Fast forward to today’s fashion for STEM toys. These toys are supposed to do all the work that my father did with me on those cold Saturdays. A little robot that runs around on the floor is supposed to replace building and learning. A box of parts that fit together like Lego and animated with a few lines of code should be enough for any kid to get a body of knowledge so deep that we won’t be plunged into a dark pit of ignorance come 2040.

But they toys don’t work. I’ve been very critical of modern STEM toys because they are just toys. The only things I’ve found remotely education are Scratch, with its BASIC-like mental syntax, and Adafruit products that require actual soldering. Every other one, from the Nintendo Labo to the broken robot at the bottom of our basement stairs, are junk.

It’s our responsibility as parents to educate. There’s not much opportunity to do that anymore. Education without a goal is empty. I learned by tearing down and building up.
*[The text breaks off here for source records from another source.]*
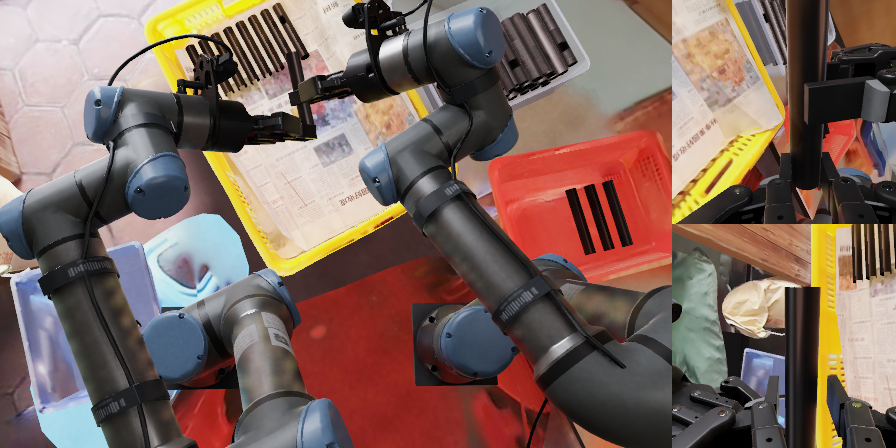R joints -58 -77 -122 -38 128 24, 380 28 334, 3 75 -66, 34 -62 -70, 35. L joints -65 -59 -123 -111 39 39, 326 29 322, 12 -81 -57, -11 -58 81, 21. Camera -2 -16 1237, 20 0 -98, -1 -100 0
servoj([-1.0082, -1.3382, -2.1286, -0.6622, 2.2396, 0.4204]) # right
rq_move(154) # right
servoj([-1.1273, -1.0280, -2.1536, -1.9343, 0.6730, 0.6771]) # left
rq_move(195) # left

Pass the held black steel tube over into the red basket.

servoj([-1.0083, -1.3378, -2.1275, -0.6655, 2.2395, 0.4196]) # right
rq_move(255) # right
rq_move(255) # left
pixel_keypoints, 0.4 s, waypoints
It’s hard to do that these days when everything is deeply disposable. But maybe there’s hope. I’ve vowed to show my kids the command line, the protocols, and the code behind their favorite games. My son owns Bitcoin and he follows the price like a stock trader. My daughter builds Raspberry Pi things on a regular basis, understanding that she holds a computer, not a toy, in her small hand. We learn how to fix broken things, opening old gadgets from my childhood, cleaning the contacts, replacing the batteries. One of our favorite games is the Dungeons & Dragons Computer Labyrinth, a game we resurrected with a little careful troubleshooting.
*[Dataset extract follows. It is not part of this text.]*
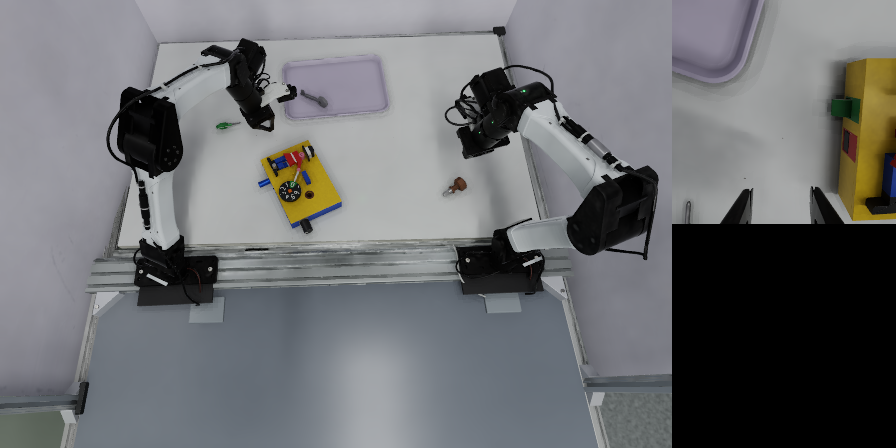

This fiddling is obviously not the same as what I did with my dad. I doubt I’ll be able to recreate those mornings, as much as I hated them then and love them now. Maybe my days of cold garages and NPR are over. And maybe all our children deserve are Logo Turtles made out of injection-molded plastic. But I’m willing to bet that somewhere out there there’s a kid who wants to do, not be told to do, and at the end of the project wants to feel the wind in her hair and smell a cold snap coming across the plains, crisp and clear and full of the future. And it’s our job to provide that feeling, no matter what. We can’t offload that onto a toy.